RQ1 (Reduction Rate) and RQ2 (Execution Time)

Program Subjects:

We borrowed the evaluation dataset that includes 286 subjects from existing work InPreSS, which includes 278 failures from six projects of the popular Defects4J benchmark (download here) and 8 large client-library project pairs with upgrade failures from LibRench (download here).

Results:

Detailed information about the experimental results is provided in the file linked below. The file includes two tabs, “RQ1-Reduction Rate” and “RQ2-Time”, each showing results for all 286 subjects, grouped by project.

The “RQ1-Reduction Rate” tab shows slice sizes and reduction rates achieved by the DualSlice, InPreSS, CoReXI, and CoReX slices, with results reported separately for the old and new program versions. For comparison, we also include the size of the entire trace and the synchronized slice on this trace.

The “RQ2-Time” tab shows the runtime measurements (in minutes) for DualSlice, InPreSS, CoReXI, and CoReX. We separate the tools’ runtime into that for the slicing and slice summarization.
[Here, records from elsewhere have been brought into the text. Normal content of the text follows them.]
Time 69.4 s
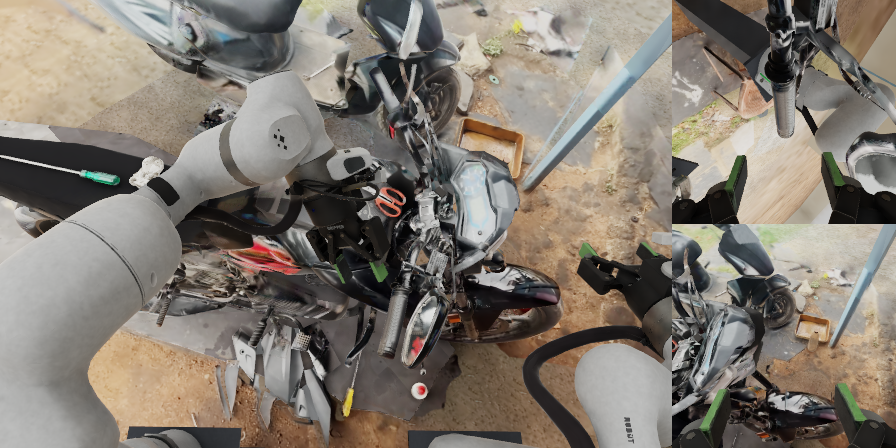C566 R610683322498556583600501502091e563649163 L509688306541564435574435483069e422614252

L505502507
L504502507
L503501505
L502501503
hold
RQ3 (Alignment with Developers’ Selections)

Program Subjects:

We used code samples used in the user study.

Results:

The raw data obtained in this study cannot be shared because of privacy issues. However, we have provided the Precision, Recall, and F-Measure for each developer’s selection across all five slices: Sync.Slice, DualSlice, InPreSS, CoReXI, and CoReX. These values are available in the file linked below.